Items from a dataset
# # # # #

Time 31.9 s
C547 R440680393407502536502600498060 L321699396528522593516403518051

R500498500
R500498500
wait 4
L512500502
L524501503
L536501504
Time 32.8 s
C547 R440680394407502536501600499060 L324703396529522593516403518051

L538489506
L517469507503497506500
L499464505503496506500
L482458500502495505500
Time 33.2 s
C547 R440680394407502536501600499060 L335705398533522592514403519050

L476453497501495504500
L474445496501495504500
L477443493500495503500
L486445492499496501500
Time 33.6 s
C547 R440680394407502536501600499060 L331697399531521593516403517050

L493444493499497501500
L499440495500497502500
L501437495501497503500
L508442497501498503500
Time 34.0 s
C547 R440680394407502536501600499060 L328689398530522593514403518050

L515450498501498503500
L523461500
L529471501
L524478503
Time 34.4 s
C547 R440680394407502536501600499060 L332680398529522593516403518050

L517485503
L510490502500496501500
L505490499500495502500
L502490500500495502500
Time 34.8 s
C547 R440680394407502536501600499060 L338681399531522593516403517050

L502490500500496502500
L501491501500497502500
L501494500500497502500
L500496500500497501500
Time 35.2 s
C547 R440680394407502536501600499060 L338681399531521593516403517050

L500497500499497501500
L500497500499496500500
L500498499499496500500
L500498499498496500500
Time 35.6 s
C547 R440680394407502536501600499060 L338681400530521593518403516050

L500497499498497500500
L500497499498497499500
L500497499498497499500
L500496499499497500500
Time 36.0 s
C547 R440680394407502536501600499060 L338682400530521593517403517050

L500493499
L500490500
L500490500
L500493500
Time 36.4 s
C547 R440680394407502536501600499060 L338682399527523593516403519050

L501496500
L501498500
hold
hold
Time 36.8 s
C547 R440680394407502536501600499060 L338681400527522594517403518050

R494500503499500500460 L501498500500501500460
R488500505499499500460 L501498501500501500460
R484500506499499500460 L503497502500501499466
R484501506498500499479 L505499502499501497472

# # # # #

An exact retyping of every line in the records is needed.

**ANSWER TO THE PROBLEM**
Time 31.9 s
C547 R440680393407502536502600498060 L321699396528522593516403518051

R500498500
R500498500
wait 4
L512500502
L524501503
L536501504
Time 32.8 s
C547 R440680394407502536501600499060 L324703396529522593516403518051

L538489506
L517469507503497506500
L499464505503496506500
L482458500502495505500
Time 33.2 s
C547 R440680394407502536501600499060 L335705398533522592514403519050

L476453497501495504500
L474445496501495504500
L477443493500495503500
L486445492499496501500
Time 33.6 s
C547 R440680394407502536501600499060 L331697399531521593516403517050

L493444493499497501500
L499440495500497502500
L501437495501497503500
L508442497501498503500
Time 34.0 s
C547 R440680394407502536501600499060 L328689398530522593514403518050

L515450498501498503500
L523461500
L529471501
L524478503
Time 34.4 s
C547 R440680394407502536501600499060 L332680398529522593516403518050

L517485503
L510490502500496501500
L505490499500495502500
L502490500500495502500
Time 34.8 s
C547 R440680394407502536501600499060 L338681399531522593516403517050

L502490500500496502500
L501491501500497502500
L501494500500497502500
L500496500500497501500
Time 35.2 s
C547 R440680394407502536501600499060 L338681399531521593516403517050

L500497500499497501500
L500497500499496500500
L500498499499496500500
L500498499498496500500
Time 35.6 s
C547 R440680394407502536501600499060 L338681400530521593518403516050

L500497499498497500500
L500497499498497499500
L500497499498497499500
L500496499499497500500
Time 36.0 s
C547 R440680394407502536501600499060 L338682400530521593517403517050

L500493499
L500490500
L500490500
L500493500
Time 36.4 s
C547 R440680394407502536501600499060 L338682399527523593516403519050

L501496500
L501498500
hold
hold
Time 36.8 s
C547 R440680394407502536501600499060 L338681400527522594517403518050

R494500503499500500460 L501498500500501500460
R488500505499499500460 L501498501500501500460
R484500506499499500460 L503497502500501499466
R484501506498500499479 L505499502499501497472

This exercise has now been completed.